Is there a better way to compute the trace of a matrix product of numpy arrays? What is the fastest or most idiomatic way to do this?
Answers:
From wikipedia you can calculate the trace using the hadamard product (element-wise multiplication):
# Tr(A.B)
tr = (A*B.T).sum()
I think this takes less computation than doing numpy.trace(A.dot(B))
.
Edit:
Ran some timers. This way is much faster than using numpy.trace
.
In [37]: timeit("np.trace(A.dot(B))", setup="""import numpy as np;
A, B = np.random.rand(1000,1000), np.random.rand(1000,1000)""", number=100)

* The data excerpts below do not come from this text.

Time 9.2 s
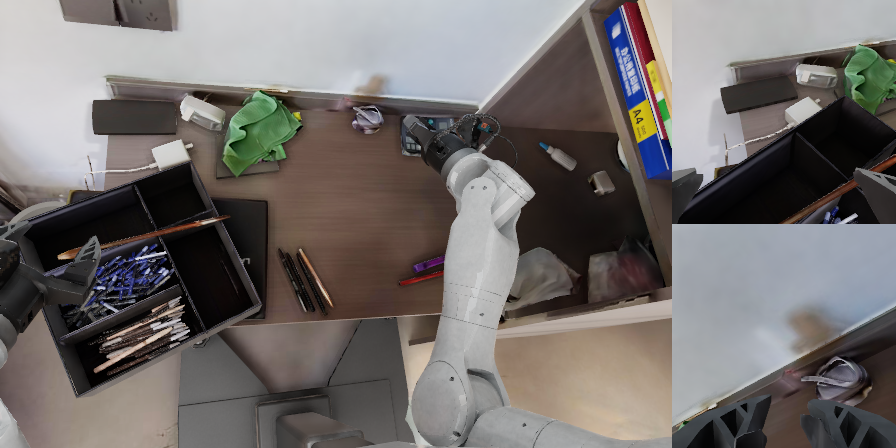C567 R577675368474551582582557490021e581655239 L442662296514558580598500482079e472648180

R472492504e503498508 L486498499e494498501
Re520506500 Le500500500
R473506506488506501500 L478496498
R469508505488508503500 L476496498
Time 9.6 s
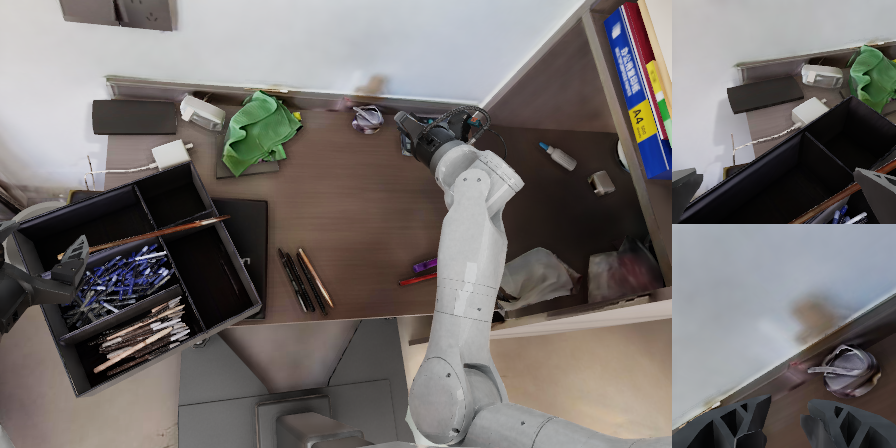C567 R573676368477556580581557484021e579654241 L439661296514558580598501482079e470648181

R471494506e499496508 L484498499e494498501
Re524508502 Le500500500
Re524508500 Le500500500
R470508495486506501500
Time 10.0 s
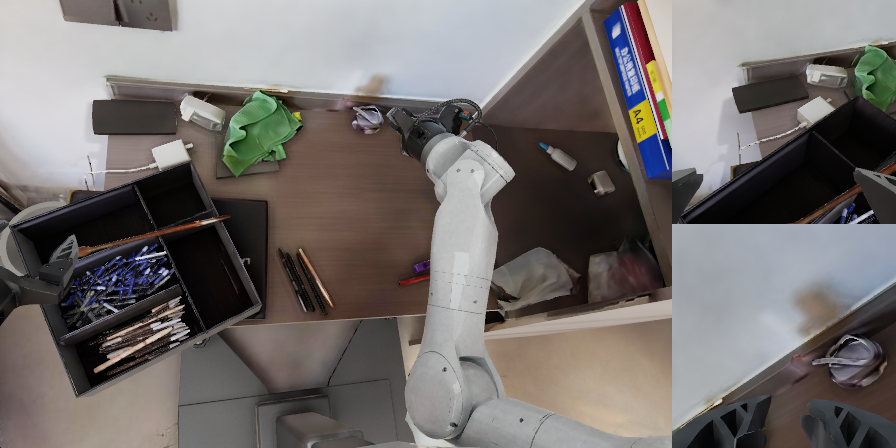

Out[38]: 8.6434469223022461
In [39]: timeit("(A*B.T).sum()", setup="""import numpy as np;
A, B = np.random.rand(1000,1000), np.random.rand(1000,1000)""", number=100)

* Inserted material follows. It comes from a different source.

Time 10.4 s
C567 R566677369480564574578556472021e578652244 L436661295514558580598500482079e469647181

Out[40]: 0.5516049861907959
You can improve on @Bill’s solution by reducing intermediate storage to the diagonal elements only:
from numpy.core.umath_tests import inner1d
m, n = 1000, 500
a = np.random.rand(m, n)
b = np.random.rand(n, m)
# They all should give the same result
print np.trace(a.dot(b))
print np.sum(a*b.T)
print np.sum(inner1d(a, b.T))
%timeit np.trace(a.dot(b))
10 loops, best of 3: 34.7 ms per loop
%timeit np.sum(a*b.T)
100 loops, best of 3: 4.85 ms per loop
%timeit np.sum(inner1d(a, b.T))
1000 loops, best of 3: 1.83 ms per loop
Another option is to use np.einsum
and have no explicit intermediate storage at all:
# Will print the same as the others:
print np.einsum('ij,ji->', a, b)
On my system it runs slightly slower than using inner1d
, but it may not hold for all systems, see this question:
%timeit np.einsum('ij,ji->', a, b)
100 loops, best of 3: 1.91 ms per loop
Note that one slight variant is to take the dot product of the vec
torized matrices. In python, vectorization is done using .flatten('F')

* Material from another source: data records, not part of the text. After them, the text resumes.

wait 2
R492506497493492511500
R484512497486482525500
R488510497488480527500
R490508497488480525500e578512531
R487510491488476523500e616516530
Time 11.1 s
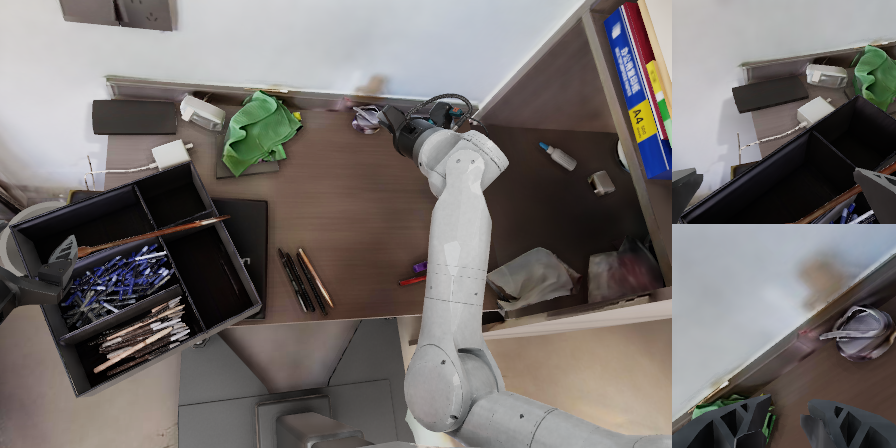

. It’s slightly slower than taking the sum of the Hadamard product, on my computer, so it’s a worse solution than wflynny’s , but I think it’s kind of interesting, since it can be more intuitive, in some situations, in my opinion. For example, personally I find that for the matrix normal distribution, the vectorized solution is easier for me to understand.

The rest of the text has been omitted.